9. Elang Putih

43 1 0
                                    

Aku menitikkan air mata saat ia mengirimkan kabar padaku.

"Dinda, Kakak hendak menikah."

Kesedihan mematahkan keperkasaanku. Foto pernikahan agung kemudian menjadi bukti atas terpenggalnya cinta yang kupelihara selama satu windu.

Kusebut ia elang coklat. Letnan pujaan yang menenggelamkanku dalam cinta panjang penuh nuansa kasih itu.

"Namanya Sari, Dinda. Kelahiran tahun 1974."

Seribu sembilan ratus sembilan puluh enam, ia resmi menjadi suami Amita Hapsari, perempuan yang usianya terpaut dua tahun lebih muda dari usiaku.

"Dinda, jangan sampai hubungan kita putus hanya karena Kakak menikah."

Kenyataannya, aku tak bisa menyembunyikan rasa sedih itu. Kutinggalkan Solo, aku hijrah ke ibukota. Melanjutkan S2 menjadi pilihan utama.

Hanya sekejap kupijak tanah Jakarta. Aku kembali pulang. Keberuntungan demi keberuntungan datang usai kesedihan besar. Setelah berhasil lulus tercepat dari teman-teman satu angkatan di S1 sebuah PTN di kota Solo, aku berhasil lolos masuk S2 di sebuah PTN di Jakarta. Tak berhenti sampai di situ, aku pun berhasil lolos dalam tes PNS.

Keberuntungan tak berhenti mendatangiku. Purnama, sosok teduh dengan jenggot rapi menawan hati, datang meminang diri. Seribu sembilan ratus sembilan puluh sembilan, purnama membawaku pada indah pernikahan.

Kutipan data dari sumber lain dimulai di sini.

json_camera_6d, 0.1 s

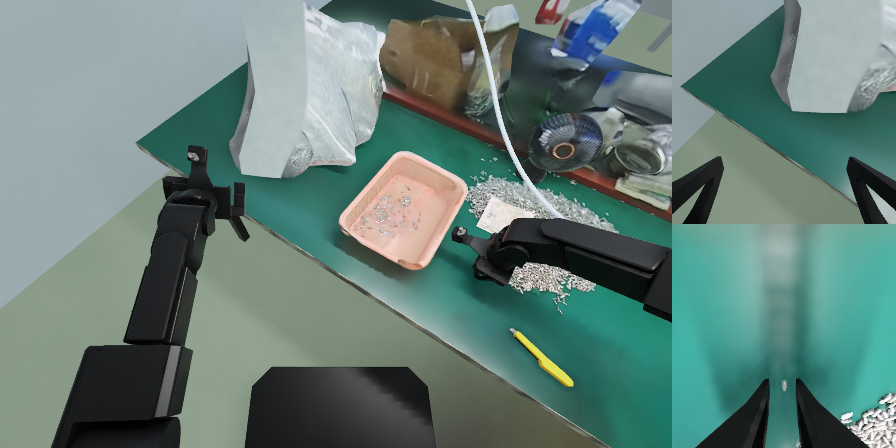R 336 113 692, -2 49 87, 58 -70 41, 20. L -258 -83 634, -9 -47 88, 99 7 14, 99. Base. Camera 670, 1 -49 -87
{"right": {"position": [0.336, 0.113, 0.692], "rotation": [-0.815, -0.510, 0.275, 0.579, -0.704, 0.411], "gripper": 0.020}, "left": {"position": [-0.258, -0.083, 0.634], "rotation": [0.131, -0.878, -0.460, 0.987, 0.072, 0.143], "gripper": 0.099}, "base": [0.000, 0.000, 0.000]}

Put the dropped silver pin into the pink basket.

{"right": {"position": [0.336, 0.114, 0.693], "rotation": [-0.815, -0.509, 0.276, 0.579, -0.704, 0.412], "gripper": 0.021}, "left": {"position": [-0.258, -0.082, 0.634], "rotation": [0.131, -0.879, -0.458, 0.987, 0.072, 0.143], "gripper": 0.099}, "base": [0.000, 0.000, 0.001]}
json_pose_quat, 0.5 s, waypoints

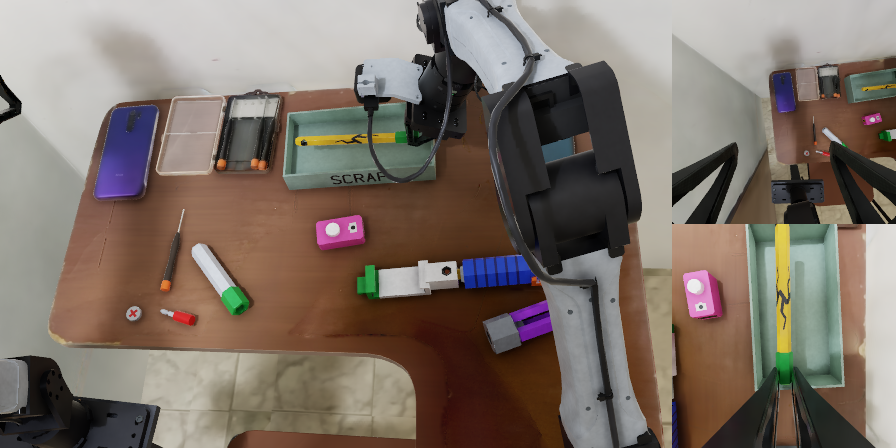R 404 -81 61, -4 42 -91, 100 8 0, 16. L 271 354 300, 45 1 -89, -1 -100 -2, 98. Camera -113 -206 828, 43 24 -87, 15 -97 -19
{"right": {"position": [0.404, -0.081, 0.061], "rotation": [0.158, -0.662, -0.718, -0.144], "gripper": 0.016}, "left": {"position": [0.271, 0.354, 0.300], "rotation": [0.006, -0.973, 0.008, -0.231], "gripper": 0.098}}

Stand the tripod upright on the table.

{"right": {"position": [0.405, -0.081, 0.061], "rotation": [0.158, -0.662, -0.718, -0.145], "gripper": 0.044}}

Karunia Allah tak mampu kulukiskan. Lahir anak-anak penyejuk hati. Kehidupan indah membawaku pada nikmat laksana nikmat surgawi.

Suatu senja, kudengar kepak sayap elang.

Elang coklat hinggap di ranting basah.

"Dinda...."

"Kakak? Apa kabar?"

Suka cita bersemi untuk sesaat. Elang coklat begitu gagah dan memikat. Ia bukan lagi letnan pujaan, ia kombes tampan nan rupawan.

"Berapa anak Kakak?" tanyaku.

"Aku belum berputra, Dinda...."

"Benar?"

"Benar, Dinda..."

"Anakku dua, Kak..."

"Bersyukur, Dind... indah sekali kehidupanmu."

Gerimis datang. Elang coklat kembali terbang. Pertemuan sekejap membangkitkan kenangan.

***

Telah kukubur elang coklat. Kilau purnama begitu sempurna, hingga terlupa bayang manis di remang senja.

Bersama purnama, bahagia itu kian nyata.

Waktu terus berlalu. Di hening malam aku duduk terpaku. Cahaya purnama meredup, untuk kemudian perlahan menghilang.

Aku terguguk. Purnama terbenam, untuk selamanya....

Malamku terasa kelam. Cahaya indah tinggal bayangan. Tertatih-tatih kususuri jalan. Aduhai, tiada mudah melangkah dalam kesendirian...

Aku berhasil melewati rintangan. Di antara peluh yang membanjiri tubuh, aku duduk berteduh.

Aku terkesiap. Tak jauh dariku... elang gagah lekat menatapku. Elang di dahan kering... elang yang membuat rasaku kembali berdenting.

Ia mirip elang coklat, tapi bukan elang coklat. Ia elang putih. Elang yang tiba-tiba meninabobokan rasaku dengan kidung-kidung kasih...

Telah berlalu rasaku pada elang coklat. Telah terbenam purnama yang kucinta sekian lama. Telah kutenggelamkan diriku dalam lautan perjuangan yang dipenuhi badai dan gelombang.

Saat tiba-tiba elang putih melintas, mengapa seolah panah asmara terlepas?

Elang putih? Adakah sosok elang putih bagi kiasan peletup kasih?